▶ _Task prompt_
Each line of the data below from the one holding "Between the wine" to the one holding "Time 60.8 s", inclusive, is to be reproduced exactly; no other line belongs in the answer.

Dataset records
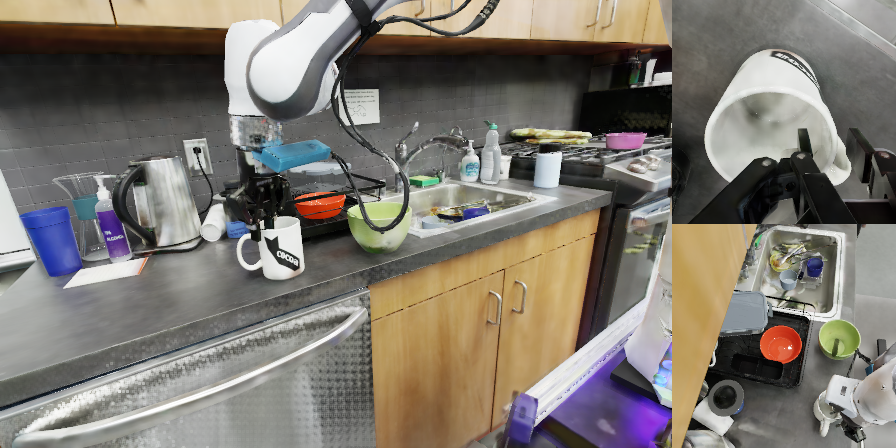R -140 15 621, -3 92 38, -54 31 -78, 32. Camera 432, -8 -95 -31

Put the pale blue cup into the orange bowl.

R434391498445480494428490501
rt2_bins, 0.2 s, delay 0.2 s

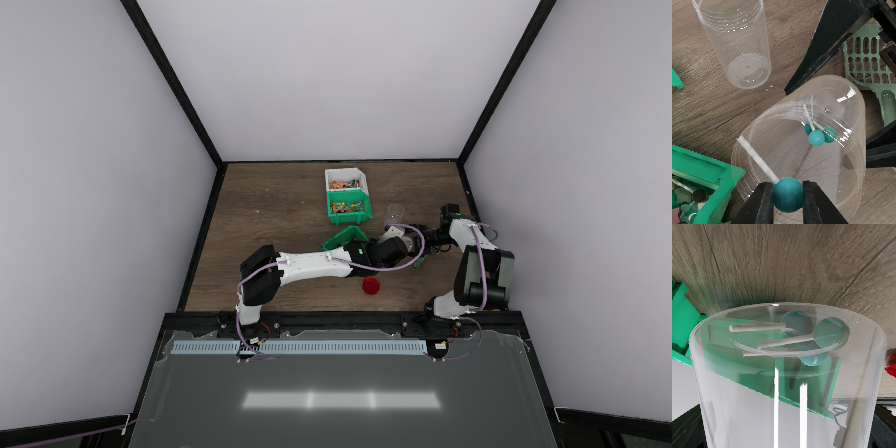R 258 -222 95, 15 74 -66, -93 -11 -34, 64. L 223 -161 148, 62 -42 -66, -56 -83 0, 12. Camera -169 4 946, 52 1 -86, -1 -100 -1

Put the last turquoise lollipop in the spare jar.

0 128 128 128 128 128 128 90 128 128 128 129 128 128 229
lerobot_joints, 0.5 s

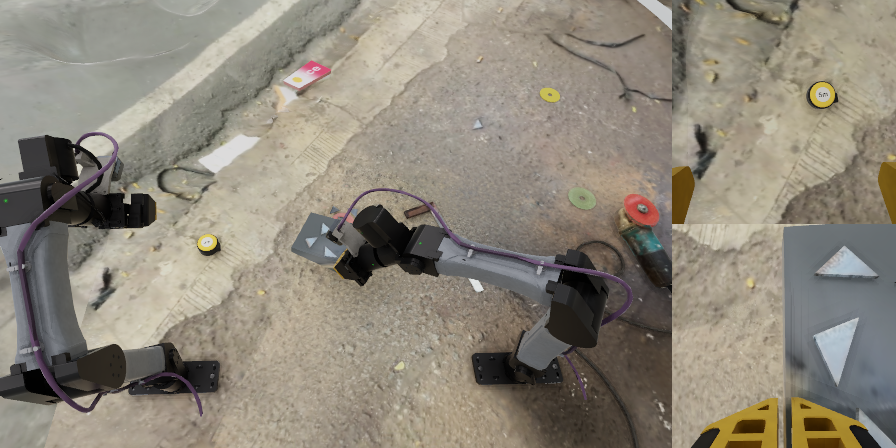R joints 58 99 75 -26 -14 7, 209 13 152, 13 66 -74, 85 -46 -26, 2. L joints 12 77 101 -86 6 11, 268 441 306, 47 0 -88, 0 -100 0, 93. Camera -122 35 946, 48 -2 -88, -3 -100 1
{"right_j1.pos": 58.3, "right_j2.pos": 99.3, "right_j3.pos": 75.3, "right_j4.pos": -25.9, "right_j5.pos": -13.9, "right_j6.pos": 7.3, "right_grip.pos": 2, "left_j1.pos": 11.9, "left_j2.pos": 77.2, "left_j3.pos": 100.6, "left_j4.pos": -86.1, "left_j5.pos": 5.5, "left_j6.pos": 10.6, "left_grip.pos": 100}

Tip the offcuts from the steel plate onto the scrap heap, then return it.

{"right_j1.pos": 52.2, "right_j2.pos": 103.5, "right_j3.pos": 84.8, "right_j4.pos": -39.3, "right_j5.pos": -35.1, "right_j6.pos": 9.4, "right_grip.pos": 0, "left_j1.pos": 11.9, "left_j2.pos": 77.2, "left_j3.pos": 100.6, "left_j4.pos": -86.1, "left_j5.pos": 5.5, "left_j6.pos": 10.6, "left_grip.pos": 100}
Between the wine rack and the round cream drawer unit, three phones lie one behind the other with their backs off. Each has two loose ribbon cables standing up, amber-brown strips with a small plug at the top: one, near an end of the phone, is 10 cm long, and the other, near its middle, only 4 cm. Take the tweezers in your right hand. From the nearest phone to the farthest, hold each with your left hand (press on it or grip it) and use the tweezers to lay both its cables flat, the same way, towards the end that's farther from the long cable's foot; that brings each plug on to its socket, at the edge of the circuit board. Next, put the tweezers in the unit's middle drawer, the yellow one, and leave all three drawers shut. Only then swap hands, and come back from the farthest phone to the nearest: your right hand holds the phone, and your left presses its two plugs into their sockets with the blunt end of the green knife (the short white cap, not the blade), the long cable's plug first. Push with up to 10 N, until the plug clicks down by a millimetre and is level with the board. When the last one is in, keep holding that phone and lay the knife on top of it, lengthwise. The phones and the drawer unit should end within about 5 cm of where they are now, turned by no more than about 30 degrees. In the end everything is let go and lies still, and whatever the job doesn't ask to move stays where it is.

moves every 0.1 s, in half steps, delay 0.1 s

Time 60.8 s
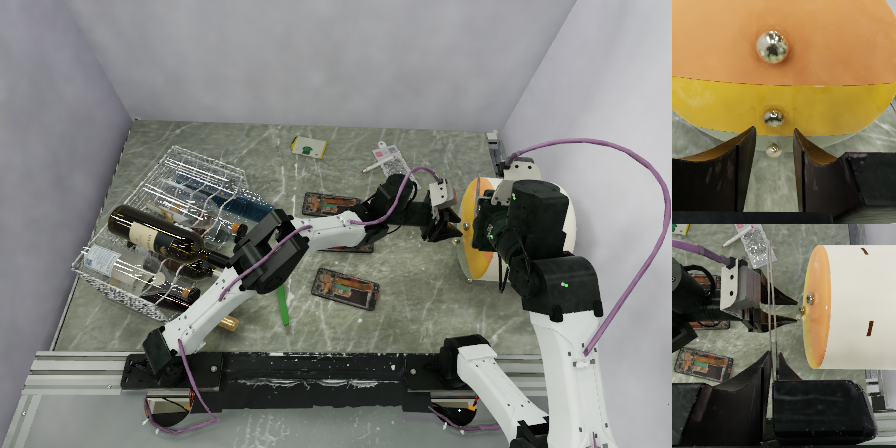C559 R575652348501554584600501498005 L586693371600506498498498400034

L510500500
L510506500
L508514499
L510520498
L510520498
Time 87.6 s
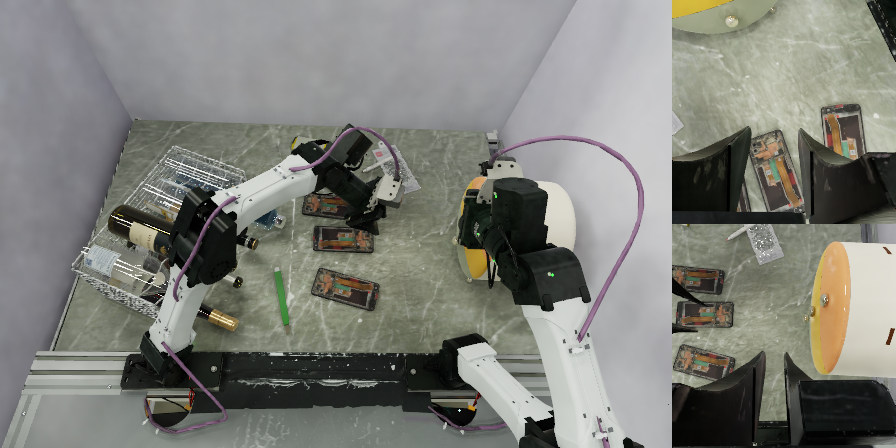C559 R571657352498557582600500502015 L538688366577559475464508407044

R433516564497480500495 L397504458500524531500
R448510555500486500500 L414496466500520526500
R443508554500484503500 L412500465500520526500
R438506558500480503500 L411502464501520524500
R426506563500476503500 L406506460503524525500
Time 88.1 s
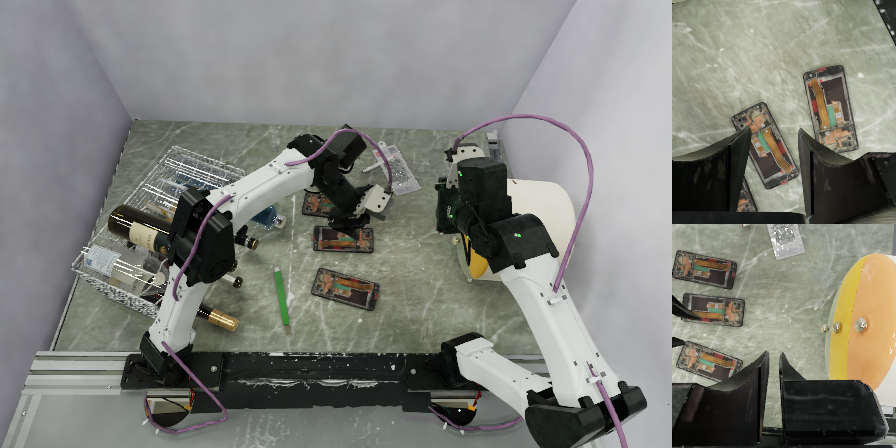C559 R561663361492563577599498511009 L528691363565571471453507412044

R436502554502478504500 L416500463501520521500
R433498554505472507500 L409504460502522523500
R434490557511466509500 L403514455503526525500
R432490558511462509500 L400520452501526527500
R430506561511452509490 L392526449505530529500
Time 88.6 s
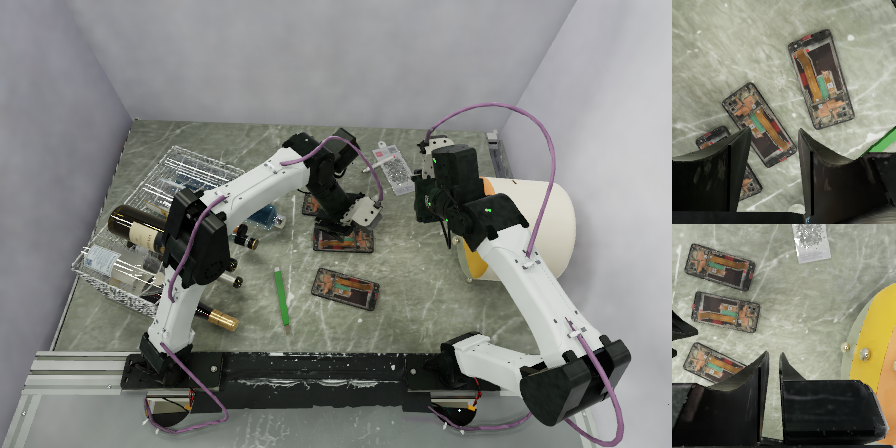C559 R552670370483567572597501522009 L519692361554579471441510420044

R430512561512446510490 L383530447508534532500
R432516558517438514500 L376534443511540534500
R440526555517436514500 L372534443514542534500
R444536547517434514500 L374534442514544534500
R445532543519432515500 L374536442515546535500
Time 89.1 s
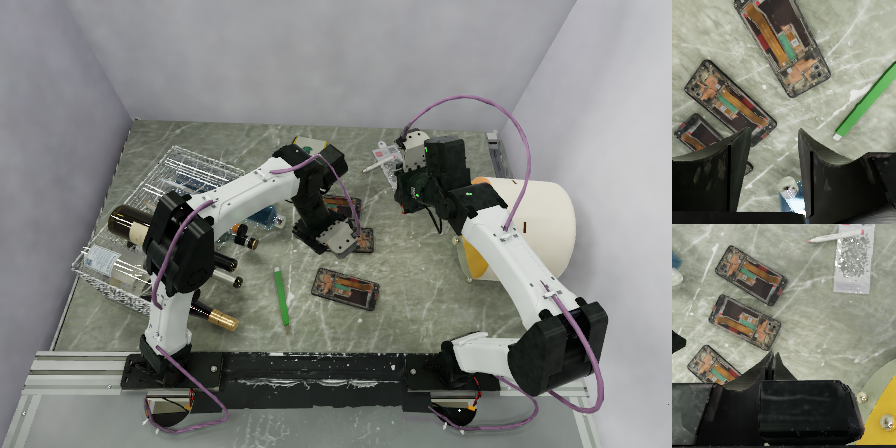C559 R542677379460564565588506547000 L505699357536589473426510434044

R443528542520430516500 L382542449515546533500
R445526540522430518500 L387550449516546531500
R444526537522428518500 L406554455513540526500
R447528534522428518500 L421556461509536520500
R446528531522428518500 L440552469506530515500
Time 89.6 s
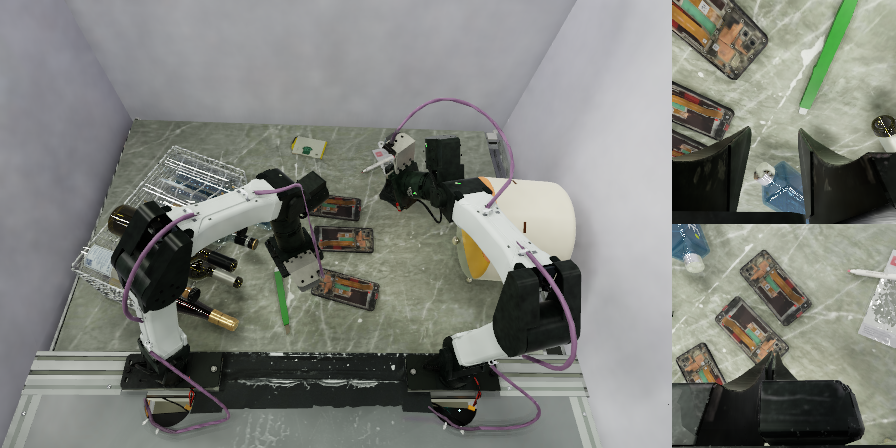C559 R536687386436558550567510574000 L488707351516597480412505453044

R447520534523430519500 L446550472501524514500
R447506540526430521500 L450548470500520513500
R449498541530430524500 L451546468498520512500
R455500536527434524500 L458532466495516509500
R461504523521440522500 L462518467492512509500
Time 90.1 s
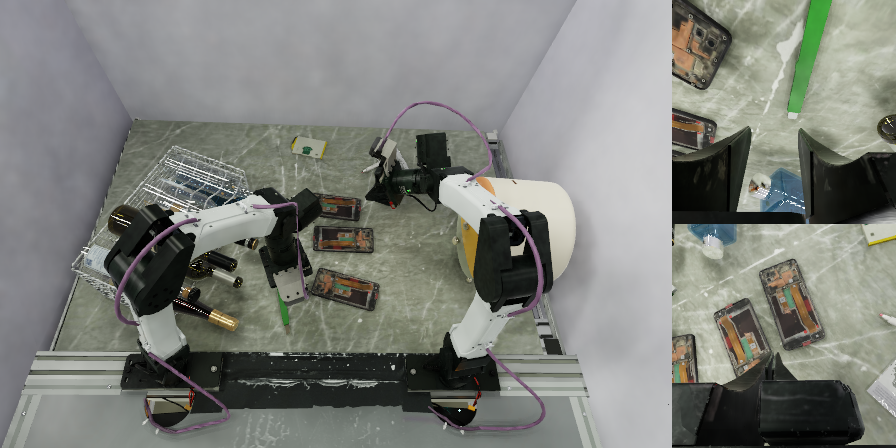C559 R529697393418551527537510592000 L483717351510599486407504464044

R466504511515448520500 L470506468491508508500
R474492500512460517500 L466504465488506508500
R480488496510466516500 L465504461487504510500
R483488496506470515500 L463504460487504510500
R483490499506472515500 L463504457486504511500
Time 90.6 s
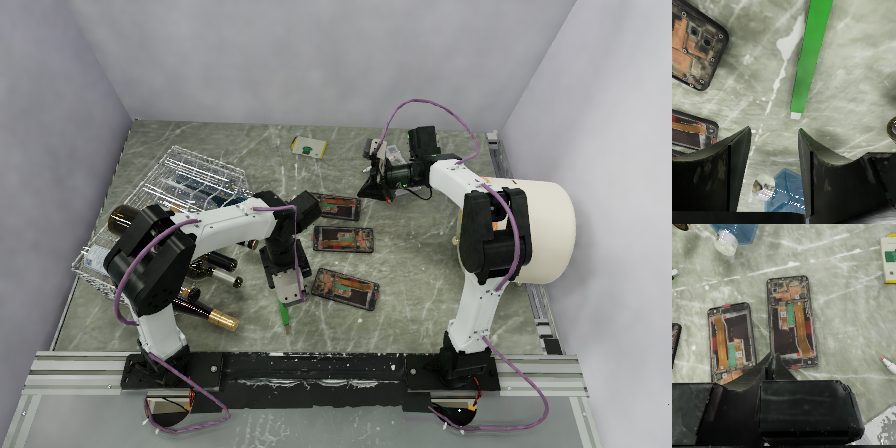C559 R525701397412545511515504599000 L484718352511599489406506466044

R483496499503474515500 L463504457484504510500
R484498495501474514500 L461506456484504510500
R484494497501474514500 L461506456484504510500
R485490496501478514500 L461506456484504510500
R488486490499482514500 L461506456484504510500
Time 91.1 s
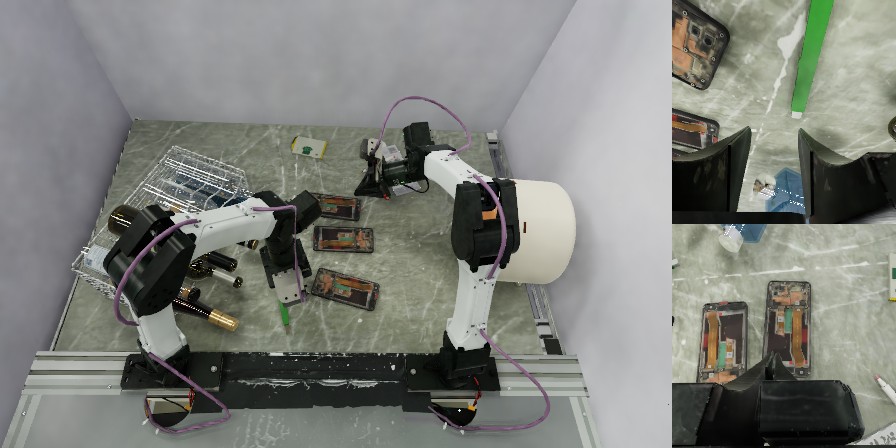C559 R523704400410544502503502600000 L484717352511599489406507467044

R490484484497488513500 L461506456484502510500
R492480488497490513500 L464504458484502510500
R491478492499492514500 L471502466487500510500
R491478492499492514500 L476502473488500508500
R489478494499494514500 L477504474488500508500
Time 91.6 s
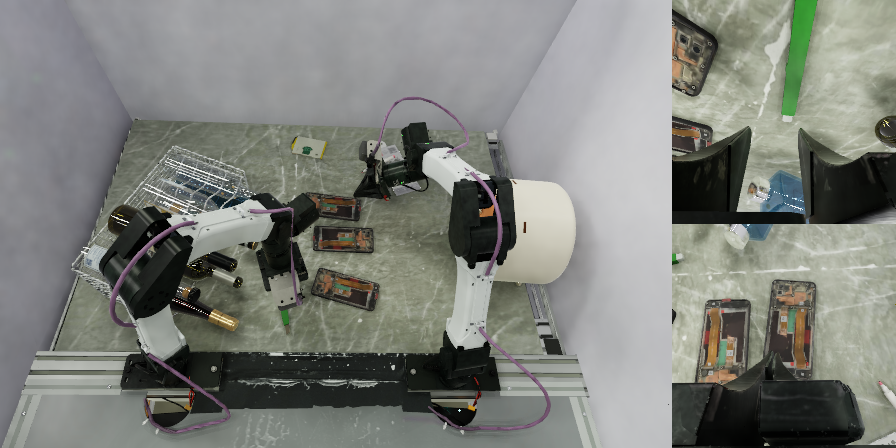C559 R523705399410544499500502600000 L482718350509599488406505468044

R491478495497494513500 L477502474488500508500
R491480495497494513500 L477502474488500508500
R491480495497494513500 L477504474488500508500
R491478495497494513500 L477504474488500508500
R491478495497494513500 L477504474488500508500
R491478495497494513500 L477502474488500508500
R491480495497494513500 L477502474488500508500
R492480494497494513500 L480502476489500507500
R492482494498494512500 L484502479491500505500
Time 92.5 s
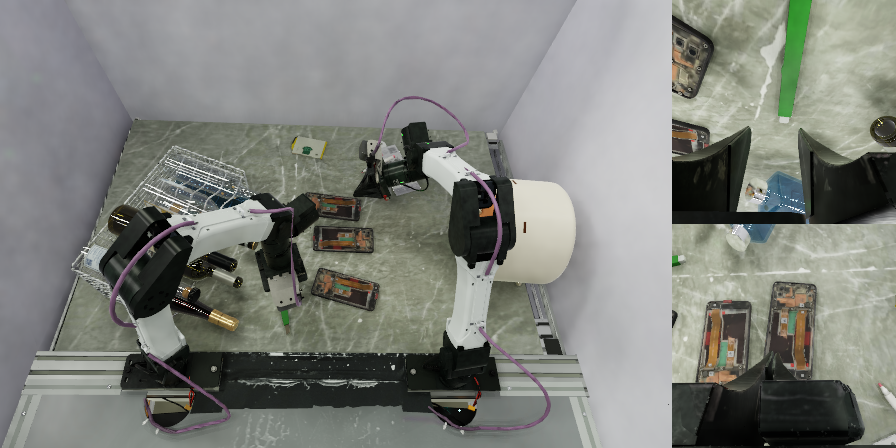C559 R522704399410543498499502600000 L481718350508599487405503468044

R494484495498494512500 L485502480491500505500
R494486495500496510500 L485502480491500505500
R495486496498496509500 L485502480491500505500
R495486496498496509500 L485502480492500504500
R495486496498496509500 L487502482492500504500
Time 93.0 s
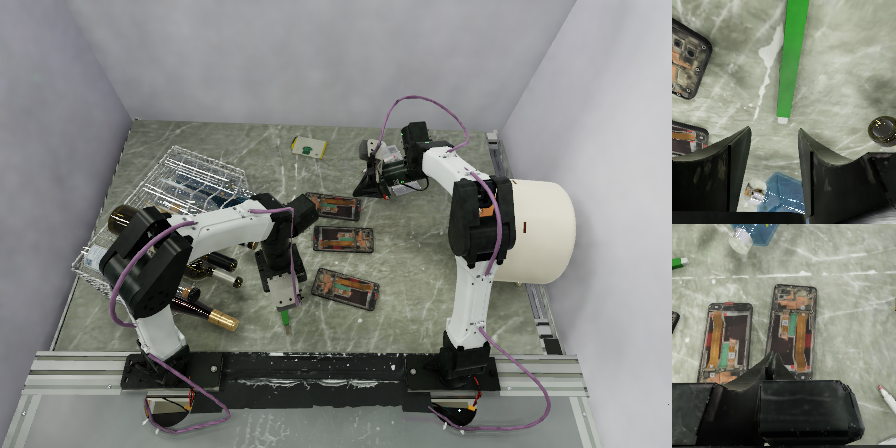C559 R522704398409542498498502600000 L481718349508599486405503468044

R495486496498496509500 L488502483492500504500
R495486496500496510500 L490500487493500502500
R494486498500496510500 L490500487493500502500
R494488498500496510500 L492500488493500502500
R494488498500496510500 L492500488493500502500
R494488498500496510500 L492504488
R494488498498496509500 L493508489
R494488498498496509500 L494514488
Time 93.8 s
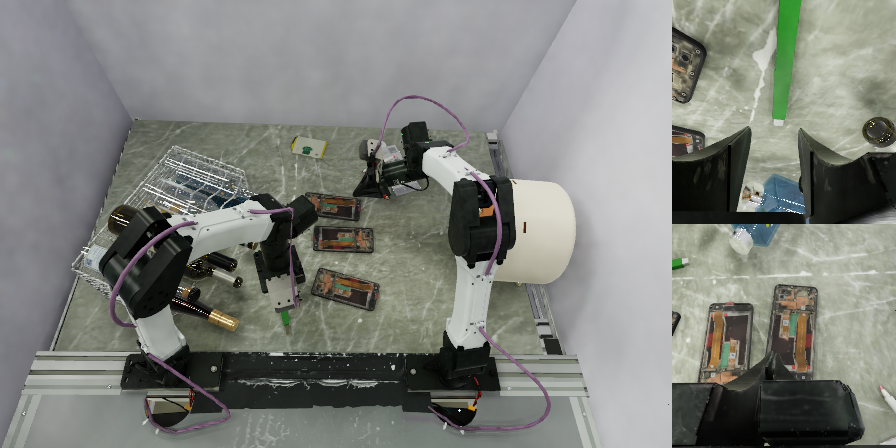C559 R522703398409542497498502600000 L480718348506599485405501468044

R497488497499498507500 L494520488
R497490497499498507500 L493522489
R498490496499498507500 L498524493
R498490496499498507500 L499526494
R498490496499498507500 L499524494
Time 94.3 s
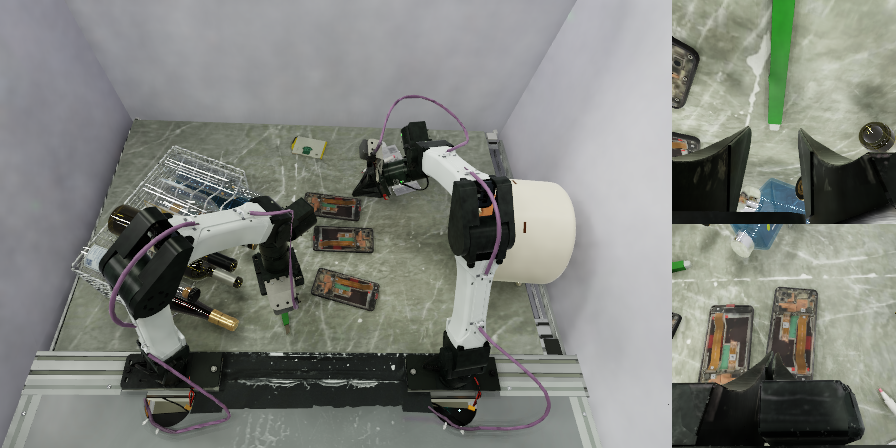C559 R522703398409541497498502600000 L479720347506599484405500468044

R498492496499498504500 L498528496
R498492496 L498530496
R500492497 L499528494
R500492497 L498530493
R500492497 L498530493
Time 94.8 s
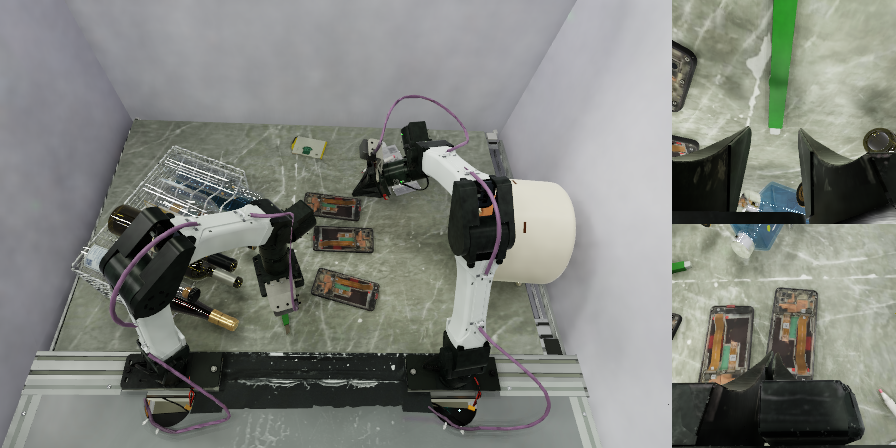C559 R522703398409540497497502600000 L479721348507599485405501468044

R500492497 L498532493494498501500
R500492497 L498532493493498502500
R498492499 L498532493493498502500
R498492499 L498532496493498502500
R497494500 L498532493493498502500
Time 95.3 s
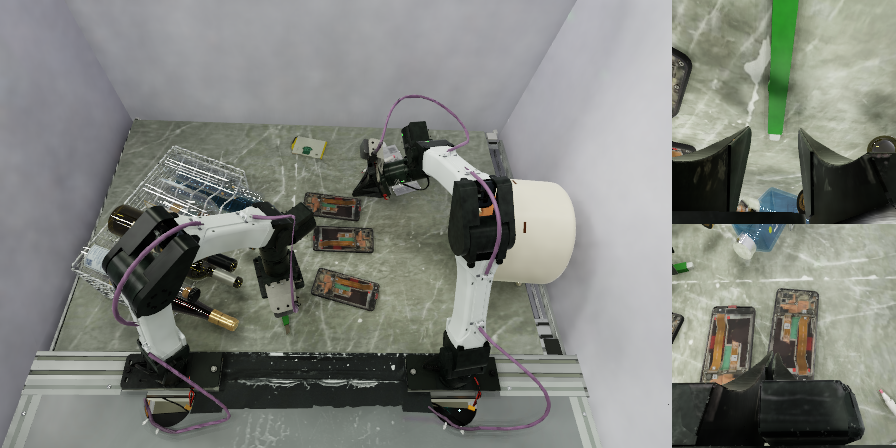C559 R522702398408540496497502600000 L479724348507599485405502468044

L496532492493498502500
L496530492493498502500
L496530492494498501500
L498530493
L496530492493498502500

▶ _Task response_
Between the wine rack and the round cream drawer unit, three phones lie one behind the other with their backs off. Each has two loose ribbon cables standing up, amber-brown strips with a small plug at the top: one, near an end of the phone, is 10 cm long, and the other, near its middle, only 4 cm. Take the tweezers in your right hand. From the nearest phone to the farthest, hold each with your left hand (press on it or grip it) and use the tweezers to lay both its cables flat, the same way, towards the end that's farther from the long cable's foot; that brings each plug on to its socket, at the edge of the circuit board. Next, put the tweezers in the unit's middle drawer, the yellow one, and leave all three drawers shut. Only then swap hands, and come back from the farthest phone to the nearest: your right hand holds the phone, and your left presses its two plugs into their sockets with the blunt end of the green knife (the short white cap, not the blade), the long cable's plug first. Push with up to 10 N, until the plug clicks down by a millimetre and is level with the board. When the last one is in, keep holding that phone and lay the knife on top of it, lengthwise. The phones and the drawer unit should end within about 5 cm of where they are now, turned by no more than about 30 degrees. In the end everything is let go and lies still, and whatever the job doesn't ask to move stays where it is.

moves every 0.1 s, in half steps, delay 0.1 s

Time 60.8 s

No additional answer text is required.